Conclusion
Overall, these results suggest a role for BCAAs and vitamin D in the etiology and progression of T2DM. Thus, managing vitamin D deficiency in patients with T2DM may improve glycemic control and lower BCAA levels.
Methods
In total, 230 participants (137 with T2DM and 93 healthy controls) were recruited in a cross-sectional study. Furthermore, an additional follow-up study was performed, including 20 T2DM patients with vitamin D deficiency. These patients were prescribed weekly vitamin D tablets (50,000 IU) for three months.
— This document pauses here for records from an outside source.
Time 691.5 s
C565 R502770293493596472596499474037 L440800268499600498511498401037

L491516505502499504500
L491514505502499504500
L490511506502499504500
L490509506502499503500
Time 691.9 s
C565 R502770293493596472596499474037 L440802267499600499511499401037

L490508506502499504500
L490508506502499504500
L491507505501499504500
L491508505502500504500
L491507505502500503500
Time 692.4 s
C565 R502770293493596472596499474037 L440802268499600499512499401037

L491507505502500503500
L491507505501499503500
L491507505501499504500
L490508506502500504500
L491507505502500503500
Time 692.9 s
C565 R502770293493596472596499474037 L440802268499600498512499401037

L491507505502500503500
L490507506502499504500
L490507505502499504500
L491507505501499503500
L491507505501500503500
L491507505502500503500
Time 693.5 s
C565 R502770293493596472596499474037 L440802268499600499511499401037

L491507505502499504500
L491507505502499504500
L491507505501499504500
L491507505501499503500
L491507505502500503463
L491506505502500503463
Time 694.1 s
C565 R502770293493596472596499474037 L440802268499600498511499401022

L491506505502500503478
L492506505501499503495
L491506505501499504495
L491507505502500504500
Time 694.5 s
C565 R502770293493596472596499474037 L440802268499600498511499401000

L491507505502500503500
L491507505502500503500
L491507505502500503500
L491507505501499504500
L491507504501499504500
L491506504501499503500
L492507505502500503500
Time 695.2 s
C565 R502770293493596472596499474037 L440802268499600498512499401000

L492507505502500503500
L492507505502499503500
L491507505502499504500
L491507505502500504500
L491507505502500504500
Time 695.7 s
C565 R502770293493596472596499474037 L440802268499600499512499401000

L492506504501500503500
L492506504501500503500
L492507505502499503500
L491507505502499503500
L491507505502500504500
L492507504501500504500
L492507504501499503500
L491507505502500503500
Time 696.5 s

The levels of several biochemical parameters were examined at the end of the vitamin D supplementation.
Results
The results showed that patients with T2DM had higher serum levels of BCAAs and lower serum levels of 25-hydroxyvitamin D (25(OH)D) compared with those of the healthy controls (p < 0.01). The serum levels of vitamin D were negatively correlated with BCAA levels in T2DM patients (r = −0.1731, p < 0.05). In the follow-up study, 25(OH)D levels were significantly improved (p < 0.001) following vitamin D supplementation. Vitamin D supplementation significantly reduced the levels of BCAAs, HbA1c, total cholesterol, triglycerides, and fasting glucose (p < 0.01).